HESH rounds were fielded mainly by the British Army as the main explosive round of its main battle tanks during the Cold War. It was also used by other military forces, especially those that acquired the early post-World War II British 105 mm Royal Ordnance L7A1 tank gun, including Germany, India, Israel, and Sweden.

Since the 1980s, HESH ammunition has increasingly lost favour as armour designs have trended towards layered composites of hard metal and heat-resistant materials. This type of armour conducts shock waves poorly. Anti-spalling devices (spall liners), made of materials such as Kevlar, are commonly fitted to the interior surface of modern armoured vehicles to minimise spalling effects.

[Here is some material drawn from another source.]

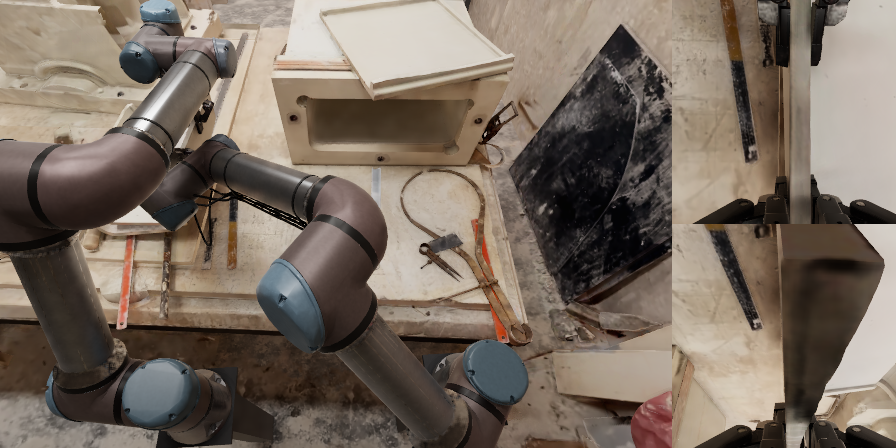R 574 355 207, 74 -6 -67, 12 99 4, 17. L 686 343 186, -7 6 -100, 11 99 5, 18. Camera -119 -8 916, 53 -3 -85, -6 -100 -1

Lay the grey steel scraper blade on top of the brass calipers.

Another reason for the declining use of HESH rounds is the preference of most armies using smoothbore guns due to the usage of powerful armour-piercing fin-stabilized discarding sabot, which would significantly decrease the rifled gun's barrel life.

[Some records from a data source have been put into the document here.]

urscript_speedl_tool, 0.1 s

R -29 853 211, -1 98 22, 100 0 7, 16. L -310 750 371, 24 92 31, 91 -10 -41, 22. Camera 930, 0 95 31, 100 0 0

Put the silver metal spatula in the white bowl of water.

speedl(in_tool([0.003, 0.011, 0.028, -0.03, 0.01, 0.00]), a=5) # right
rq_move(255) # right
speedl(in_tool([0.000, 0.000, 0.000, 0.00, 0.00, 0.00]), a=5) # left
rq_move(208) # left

British Challenger 1 and Challenger 2 tanks, and India's Arjun tank (which has the same rifled 120 mm gun as the UK's MBTs) use HESH rounds as their primary ammunition. Among other ammunition types, the Stryker Mobile Gun System variant is to be equipped with a 105 mm HESH round for demolition and bunker-busting purposes. Argentina's TAM medium tanks, Canada's Leopard C1 and Leopard C2 main battle tanks (all of which mount the same 105 mm gun as the Centurion), the Australian Leopard AS1 main battle tank, and the Chinese VT-4 main battle tank (which mounts a 125 mm smoothbore gun) all use HESH rounds.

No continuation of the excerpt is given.